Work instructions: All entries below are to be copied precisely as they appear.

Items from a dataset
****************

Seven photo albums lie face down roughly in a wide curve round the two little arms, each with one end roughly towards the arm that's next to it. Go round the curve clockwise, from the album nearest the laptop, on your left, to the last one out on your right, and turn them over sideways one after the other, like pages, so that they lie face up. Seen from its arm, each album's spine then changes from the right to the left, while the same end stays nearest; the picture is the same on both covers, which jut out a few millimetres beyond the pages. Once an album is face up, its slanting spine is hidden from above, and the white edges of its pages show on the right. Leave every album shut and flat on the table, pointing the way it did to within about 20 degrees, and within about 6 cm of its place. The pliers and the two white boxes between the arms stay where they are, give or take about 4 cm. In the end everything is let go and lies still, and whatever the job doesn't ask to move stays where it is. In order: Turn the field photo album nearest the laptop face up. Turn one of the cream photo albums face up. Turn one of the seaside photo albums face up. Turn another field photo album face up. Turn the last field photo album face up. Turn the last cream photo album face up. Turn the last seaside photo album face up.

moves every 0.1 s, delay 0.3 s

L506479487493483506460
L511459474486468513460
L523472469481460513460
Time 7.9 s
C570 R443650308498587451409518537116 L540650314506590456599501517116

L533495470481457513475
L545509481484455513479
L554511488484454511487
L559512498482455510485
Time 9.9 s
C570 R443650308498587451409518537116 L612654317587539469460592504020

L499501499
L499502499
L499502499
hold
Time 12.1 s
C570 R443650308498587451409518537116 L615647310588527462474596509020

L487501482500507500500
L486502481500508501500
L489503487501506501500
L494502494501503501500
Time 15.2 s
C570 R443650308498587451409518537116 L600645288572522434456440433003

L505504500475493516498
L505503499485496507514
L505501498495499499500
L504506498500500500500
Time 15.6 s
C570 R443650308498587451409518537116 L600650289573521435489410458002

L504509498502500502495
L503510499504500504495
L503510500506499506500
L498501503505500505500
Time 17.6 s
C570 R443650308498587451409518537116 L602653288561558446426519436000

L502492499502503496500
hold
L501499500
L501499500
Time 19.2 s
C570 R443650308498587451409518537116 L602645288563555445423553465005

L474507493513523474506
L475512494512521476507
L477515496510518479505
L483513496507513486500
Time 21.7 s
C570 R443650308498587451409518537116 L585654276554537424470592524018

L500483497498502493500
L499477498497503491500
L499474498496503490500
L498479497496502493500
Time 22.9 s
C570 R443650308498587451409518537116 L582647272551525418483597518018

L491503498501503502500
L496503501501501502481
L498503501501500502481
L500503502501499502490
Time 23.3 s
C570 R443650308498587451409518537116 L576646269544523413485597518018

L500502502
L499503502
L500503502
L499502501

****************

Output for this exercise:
Seven photo albums lie face down roughly in a wide curve round the two little arms, each with one end roughly towards the arm that's next to it. Go round the curve clockwise, from the album nearest the laptop, on your left, to the last one out on your right, and turn them over sideways one after the other, like pages, so that they lie face up. Seen from its arm, each album's spine then changes from the right to the left, while the same end stays nearest; the picture is the same on both covers, which jut out a few millimetres beyond the pages. Once an album is face up, its slanting spine is hidden from above, and the white edges of its pages show on the right. Leave every album shut and flat on the table, pointing the way it did to within about 20 degrees, and within about 6 cm of its place. The pliers and the two white boxes between the arms stay where they are, give or take about 4 cm. In the end everything is let go and lies still, and whatever the job doesn't ask to move stays where it is. In order: Turn the field photo album nearest the laptop face up. Turn one of the cream photo albums face up. Turn one of the seaside photo albums face up. Turn another field photo album face up. Turn the last field photo album face up. Turn the last cream photo album face up. Turn the last seaside photo album face up.

moves every 0.1 s, delay 0.3 s

L506479487493483506460
L511459474486468513460
L523472469481460513460
Time 7.9 s
C570 R443650308498587451409518537116 L540650314506590456599501517116

L533495470481457513475
L545509481484455513479
L554511488484454511487
L559512498482455510485
Time 9.9 s
C570 R443650308498587451409518537116 L612654317587539469460592504020

L499501499
L499502499
L499502499
hold
Time 12.1 s
C570 R443650308498587451409518537116 L615647310588527462474596509020

L487501482500507500500
L486502481500508501500
L489503487501506501500
L494502494501503501500
Time 15.2 s
C570 R443650308498587451409518537116 L600645288572522434456440433003

L505504500475493516498
L505503499485496507514
L505501498495499499500
L504506498500500500500
Time 15.6 s
C570 R443650308498587451409518537116 L600650289573521435489410458002

L504509498502500502495
L503510499504500504495
L503510500506499506500
L498501503505500505500
Time 17.6 s
C570 R443650308498587451409518537116 L602653288561558446426519436000

L502492499502503496500
hold
L501499500
L501499500
Time 19.2 s
C570 R443650308498587451409518537116 L602645288563555445423553465005

L474507493513523474506
L475512494512521476507
L477515496510518479505
L483513496507513486500
Time 21.7 s
C570 R443650308498587451409518537116 L585654276554537424470592524018

L500483497498502493500
L499477498497503491500
L499474498496503490500
L498479497496502493500
Time 22.9 s
C570 R443650308498587451409518537116 L582647272551525418483597518018

L491503498501503502500
L496503501501501502481
L498503501501500502481
L500503502501499502490
Time 23.3 s
C570 R443650308498587451409518537116 L576646269544523413485597518018

L500502502
L499503502
L500503502
L499502501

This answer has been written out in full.